Is it helpful? (Yes) Does it make them better? (sometimes, depends on the quality of their code like anything else). Is it necessary? (no, i don't think so. If you can manage Oracle on NT, you can manage Oracle on Unix IMO. You need to learn some unix'isms like you did with NT..)


I cannot imagine ETL based mainly on scripting. Sounds painfully slow unless there ETL is painfully trivial or their data volumes are tiny.

Cannot really say how long it takes to learn script -- it was sooo long ago that I was faced with learning. It is rather learning the breadth of tools you'll be using like grep sed awk nawk perl cut etc....

Thanks for the insight and info, Tom.

Robert, October 03, 2002 - 10:13 am UTC


Tracking down BV-Violaters

Robert C, October 03, 2002 - 2:24 pm UTC

Tom, in your opinion, should a DBA keep an active eye (or 2) out for programmers not using bind variables in their code ?
which may involve having to view their source code (pl/sql , java, vb...) if the BV information is not readily apparent. Should the DBA take it up then with the managers ?
Thanks


Tom Kyte
October 03, 2002 - 6:36 pm UTC

YES, definitely YES.

You don't need to read the code. You'll find it in TEST by querying the v$ tables easily.
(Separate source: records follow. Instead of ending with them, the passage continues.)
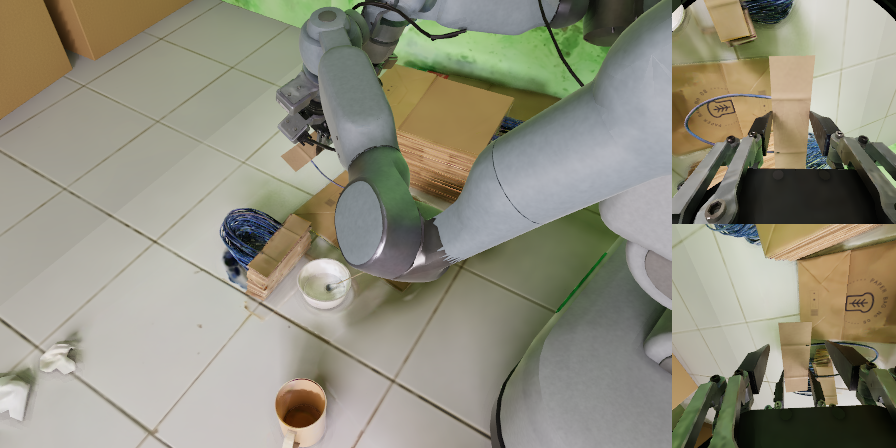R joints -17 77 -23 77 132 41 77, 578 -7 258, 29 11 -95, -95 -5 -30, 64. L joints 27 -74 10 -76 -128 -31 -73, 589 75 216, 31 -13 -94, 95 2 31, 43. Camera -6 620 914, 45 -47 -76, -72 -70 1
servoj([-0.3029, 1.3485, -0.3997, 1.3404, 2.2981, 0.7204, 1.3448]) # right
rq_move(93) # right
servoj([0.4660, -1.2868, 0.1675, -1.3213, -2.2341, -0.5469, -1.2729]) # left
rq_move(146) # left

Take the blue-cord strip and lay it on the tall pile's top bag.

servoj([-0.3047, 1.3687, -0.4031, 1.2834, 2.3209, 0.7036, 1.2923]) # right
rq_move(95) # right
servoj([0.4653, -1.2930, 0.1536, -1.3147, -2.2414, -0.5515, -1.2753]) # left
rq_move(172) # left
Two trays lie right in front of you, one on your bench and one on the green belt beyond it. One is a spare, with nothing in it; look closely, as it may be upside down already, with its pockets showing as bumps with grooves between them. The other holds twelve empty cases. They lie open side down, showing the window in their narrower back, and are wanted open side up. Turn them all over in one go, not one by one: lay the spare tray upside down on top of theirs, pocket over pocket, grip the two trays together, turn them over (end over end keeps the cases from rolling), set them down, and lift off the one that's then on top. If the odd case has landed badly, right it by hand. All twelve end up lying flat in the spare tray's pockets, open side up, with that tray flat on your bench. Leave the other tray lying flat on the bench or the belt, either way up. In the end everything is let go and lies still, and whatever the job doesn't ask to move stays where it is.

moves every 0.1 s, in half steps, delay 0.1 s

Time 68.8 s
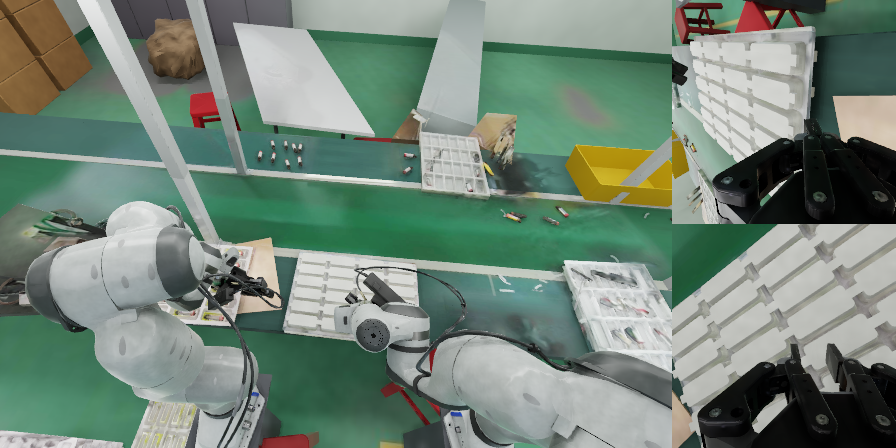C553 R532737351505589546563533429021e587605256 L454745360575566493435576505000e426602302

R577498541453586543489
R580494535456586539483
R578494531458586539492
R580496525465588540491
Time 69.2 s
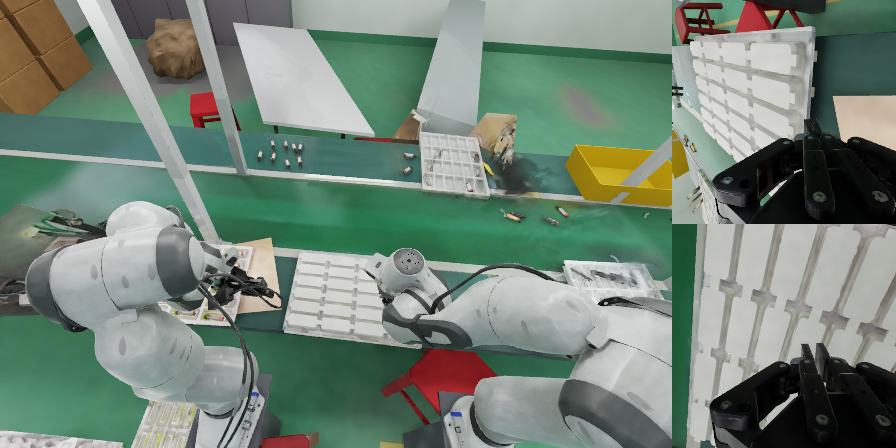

You'll find it in TEST when you hit lots of library latch contention. (what, you don't have test? back to square one then)

see
</code> http://asktom.oracle.com/pls/asktom/f?p=100:11:::::P11_QUESTION_ID:1163635055580 <code>

and yes, you need to speak to THEM first (not their manager, give them a chance, teach them why this is bad). then talk to their mgr ;)

A dba has the responsibility to make sure the DB is being utilized properly.

ETL process and shellscripts

A reader, October 03, 2002 - 2:25 pm UTC

Hi Tom

you said shell scripts is not very good idea for ETL processes but then how would we code them?

Currently we use extensively combinations between

Shell scripts
PL/SQL, SQL scripts
PL/SQL Stored procedures
PRO*C
ETI*Extract (this generates shell scripts code)
SQL*PLUS
SQL*Loader
BMC Control-M

Mainly Shell scripts calls the tools and get the return codes

If these tools are not used I wonder in what language should we code ETL processes?


Tom Kyte
October 03, 2002 - 6:41 pm UTC

shell scripts call tools -- so the shell scripts do almost nothing. the shell scripts aren't doing ETL, they are just being used like JCL on a mainframe would be -- to execute programs.